KV-Pharma’s ill-advised pricing of its FDA-approved synthetic progesterone has caused Congress to scrutinize the pricing of other newly-approved versions of old drugs. In an effort to bring such legacy medications into compliance with modern requirements for drug safety and efficacy, FDA offers incentives in the form of patent protection to companies that run older drugs through the appropriate clinical trials and seek FDA approval. URL Pharma markets an FDA-approved gout medication called Colcrys, the active ingredient of which is colchicine, a medication so old that it predated the FDA’s drug safety laws. URL Pharma won approval for their drug in July 2009 and set the price at almost $5 a pill compared with pennies a pill for unapproved versions of colchicine, which FDA ordered be removed from the market once the approved drug became available. URL Pharma vigorously defended their patent after approval and also defended their pricing, saying that it was in line with other approved gout medications and that running the clinical trials provided important safety and dosage information.
On May 23, 2011, Sen. Herb Kohl (D-Wis.), and Reps. Henry Waxman (D-Calif.), Frank Pallone (D- N.J.), and Diana DeGette (D-Colo.) co-authored a letter (available here) to Richard Roberts, President and CEO of URL Pharma, requesting detailed information on costs and revenues associated with the drug, including the cost of clinical trials, manufacturing, and marketing the drug, and projected revenues. The company was given a deadline of June 10 to reply. In the letter, the lawmakers state: “High prices lead to tough choices for patients.
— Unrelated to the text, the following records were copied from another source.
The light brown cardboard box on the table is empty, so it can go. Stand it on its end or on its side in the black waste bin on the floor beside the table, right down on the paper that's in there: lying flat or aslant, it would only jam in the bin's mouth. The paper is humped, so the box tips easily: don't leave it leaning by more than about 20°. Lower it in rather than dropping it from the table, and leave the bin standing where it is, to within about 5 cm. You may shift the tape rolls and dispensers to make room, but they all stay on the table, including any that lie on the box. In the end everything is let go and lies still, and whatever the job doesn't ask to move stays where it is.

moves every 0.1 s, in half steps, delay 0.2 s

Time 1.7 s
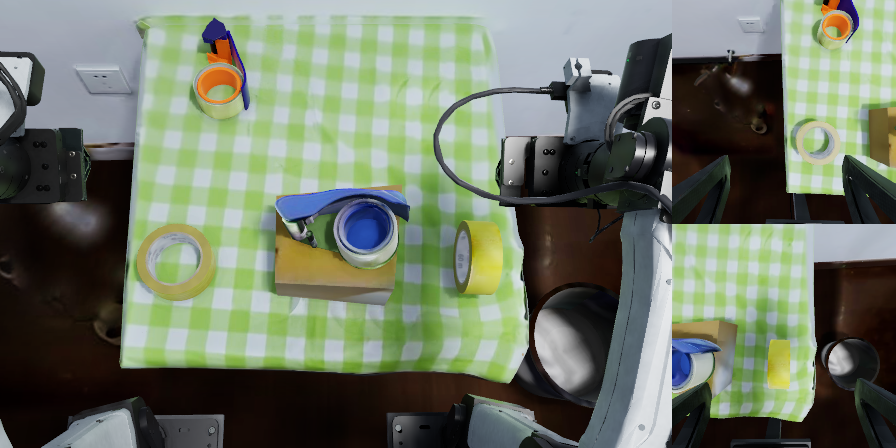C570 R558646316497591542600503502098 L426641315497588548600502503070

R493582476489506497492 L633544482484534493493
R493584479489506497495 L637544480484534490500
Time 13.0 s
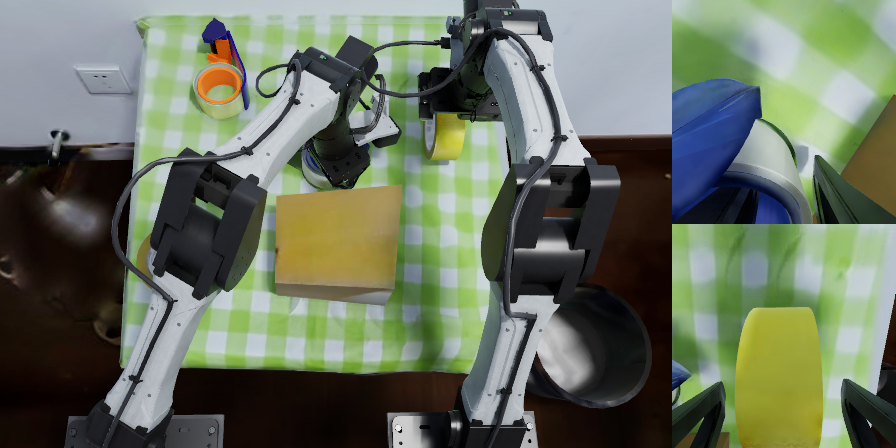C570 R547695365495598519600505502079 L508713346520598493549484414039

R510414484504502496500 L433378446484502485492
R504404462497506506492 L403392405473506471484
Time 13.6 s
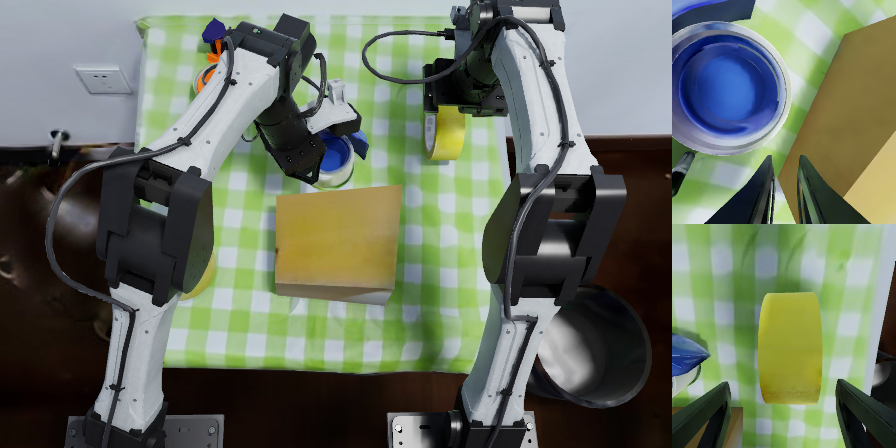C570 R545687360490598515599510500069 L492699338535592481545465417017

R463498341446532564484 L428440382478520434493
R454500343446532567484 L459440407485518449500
Further, the higher price of this treatment will be borne by private health plans and the federal government, and will contribute to the continued overall growth in health spending.”
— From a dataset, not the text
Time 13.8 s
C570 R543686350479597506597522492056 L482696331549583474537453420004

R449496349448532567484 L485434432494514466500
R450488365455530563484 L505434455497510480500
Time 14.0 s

At the same time, these lawmakers sent a letter with similar requests for information on pricing to Keith Katkin, president and CEO of Avanir Pharmaceuticals. Like URL, Avanir markets an approved version of a legacy drug, in this case a combination of quinidine and dextromethorphane for treatment of pseudobulbar affect (involuntary emotional outbursts) under the trade name Nuedexta. In the case of Nuedexta, the price jumped from $20 for non-approved versions, to $600 for the approved version. In their letter, the lawmakers state: “Although we recognize that we all benefit when FDA approves a new, safe and effective formulation, it is not clear that the significantly higher prices charged for this drug are justified given that it is merely a combination of long-used and inexpensive generic medications.”
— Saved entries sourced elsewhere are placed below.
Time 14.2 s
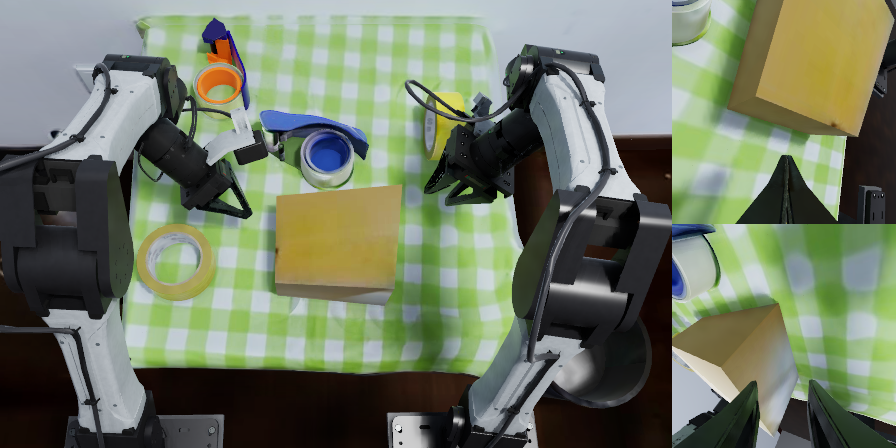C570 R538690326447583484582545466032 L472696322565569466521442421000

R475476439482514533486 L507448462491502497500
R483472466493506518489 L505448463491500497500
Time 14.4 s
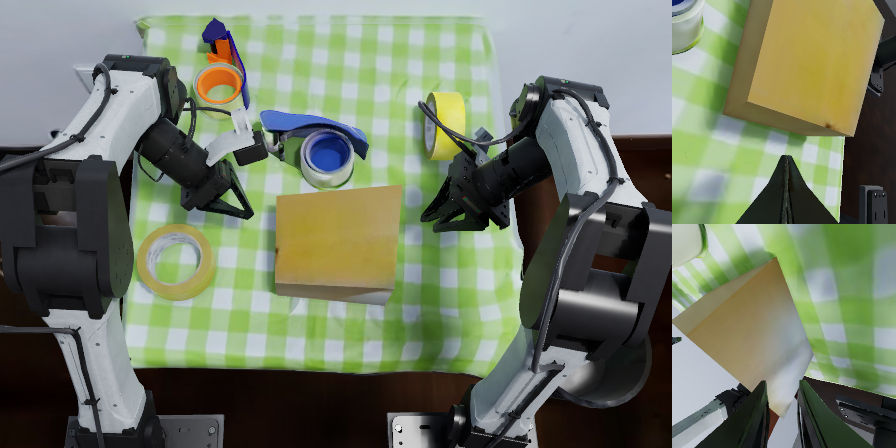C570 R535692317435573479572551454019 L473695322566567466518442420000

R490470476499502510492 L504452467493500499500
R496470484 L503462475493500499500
The lawmakers’ desire for clarity around drug pricing is admirable. However, cost-of-goods is only a small part of the formula used to determine pricing. A large part of the formula is what the market will bear. In this case, there is value associated with buying FDA-approved, GMP-manufactured products, but companies that venture into the marketing of legacy drugs are still feeling their way around what that value might be.